The Fourier series is a mathematical representation that expresses any periodic function as an infinite sum of sine and cosine functions at integer multiples (harmonics) of the fundamental frequency. Discovered by Joseph Fourier in 1807 while studying heat conduction, the series states that f(t) = a₀/2 + Σ_{n=1}^∞ [aₙcos(nω₀t) + bₙsin(nω₀t)], where ω₀ = 2π/T is the fundamental angular frequency and T is the period.
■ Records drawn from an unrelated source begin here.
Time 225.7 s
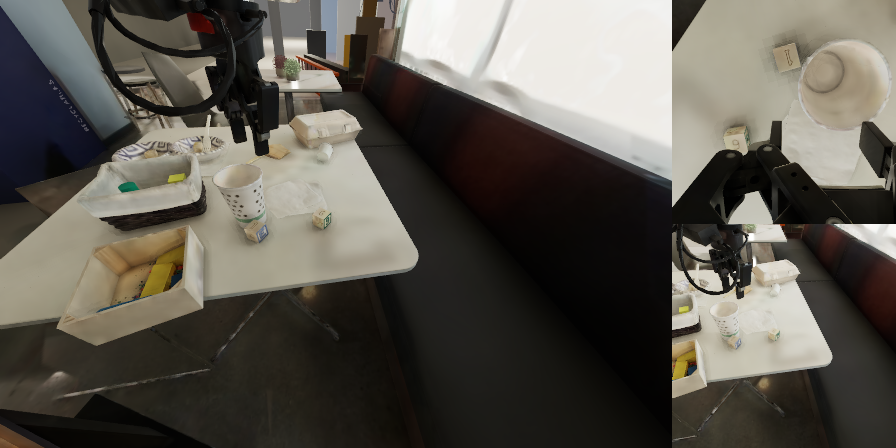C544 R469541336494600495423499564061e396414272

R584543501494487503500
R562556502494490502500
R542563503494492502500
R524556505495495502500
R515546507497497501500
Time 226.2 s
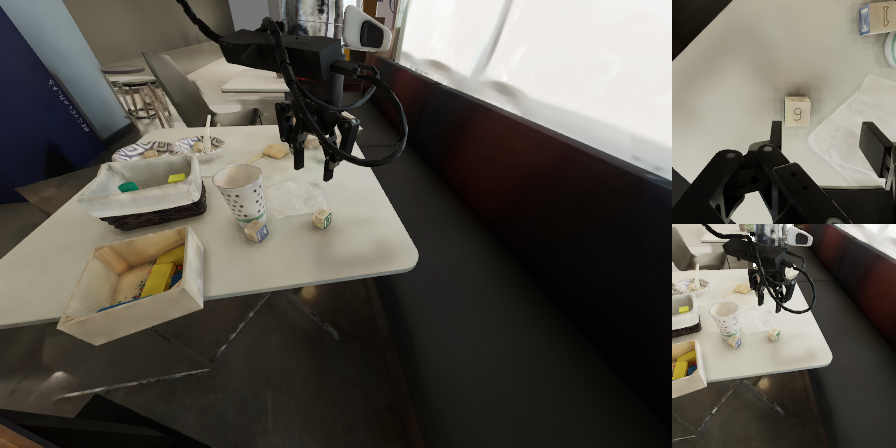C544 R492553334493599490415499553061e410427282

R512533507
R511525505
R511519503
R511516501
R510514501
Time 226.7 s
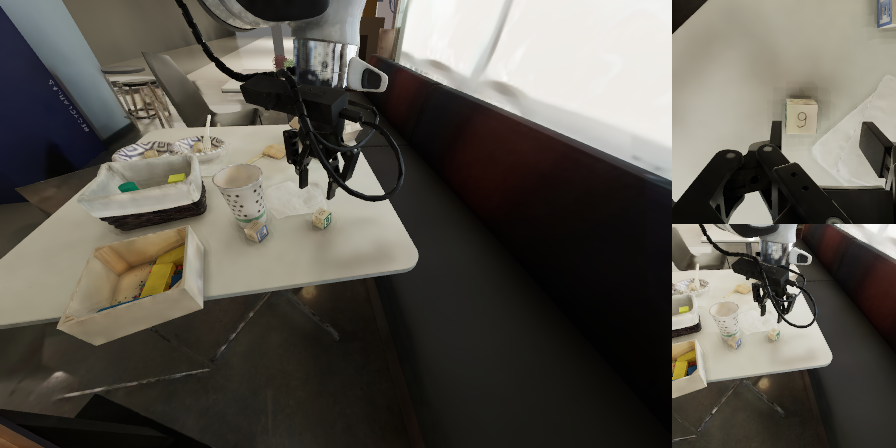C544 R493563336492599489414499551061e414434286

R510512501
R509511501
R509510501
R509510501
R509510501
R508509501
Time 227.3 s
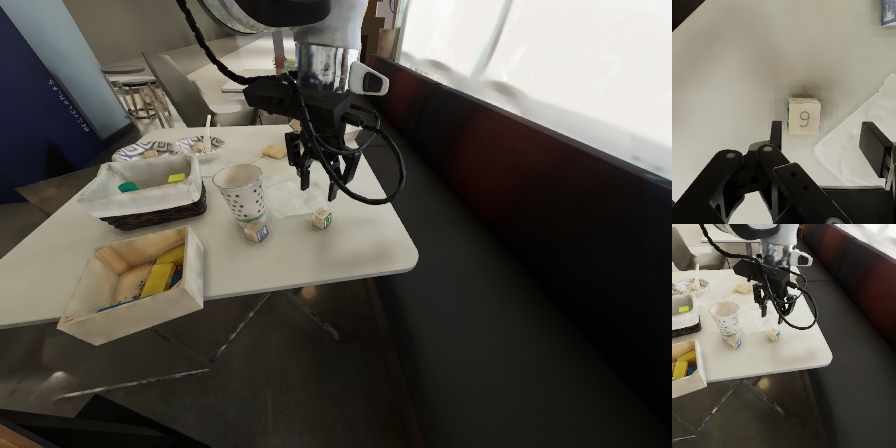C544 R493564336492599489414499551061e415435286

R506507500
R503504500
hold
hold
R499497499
The coefficients aₙ and bₙ quantify how much of each harmonic is present in the signal. This decomposition is foundational to signal processing, communications, acoustics, and vibration analysis. The Fourier series for periodic signals generalizes to the Fourier transform for aperiodic signals, and both connect to the Laplace transform framework at www.lapcalc.com.

Key Formulas

Fourier Coefficients Formula: How to Calculate aₙ and bₙ

The Fourier coefficients are computed by integrating the product of f(t) with the corresponding harmonic over one period. The DC component (average value) is a₀ = (2/T)∫₀ᵀ f(t)dt. The cosine coefficients are aₙ = (2/T)∫₀ᵀ f(t)cos(nω₀t)dt, and the sine coefficients are bₙ = (2/T)∫₀ᵀ f(t)sin(nω₀t)dt. These formulas exploit the orthogonality of sinusoids: ∫cos(mω₀t)cos(nω₀t)dt = 0 for m ≠ n, effectively 'projecting' f(t) onto each harmonic basis function. Even functions (f(t) = f(−t)) have bₙ = 0 (only cosine terms), while odd functions (f(−t) = −f(t)) have aₙ = 0 (only sine terms). The amplitude of the n-th harmonic is cₙ = √(aₙ² + bₙ²) with phase φₙ = arctan(−bₙ/aₙ).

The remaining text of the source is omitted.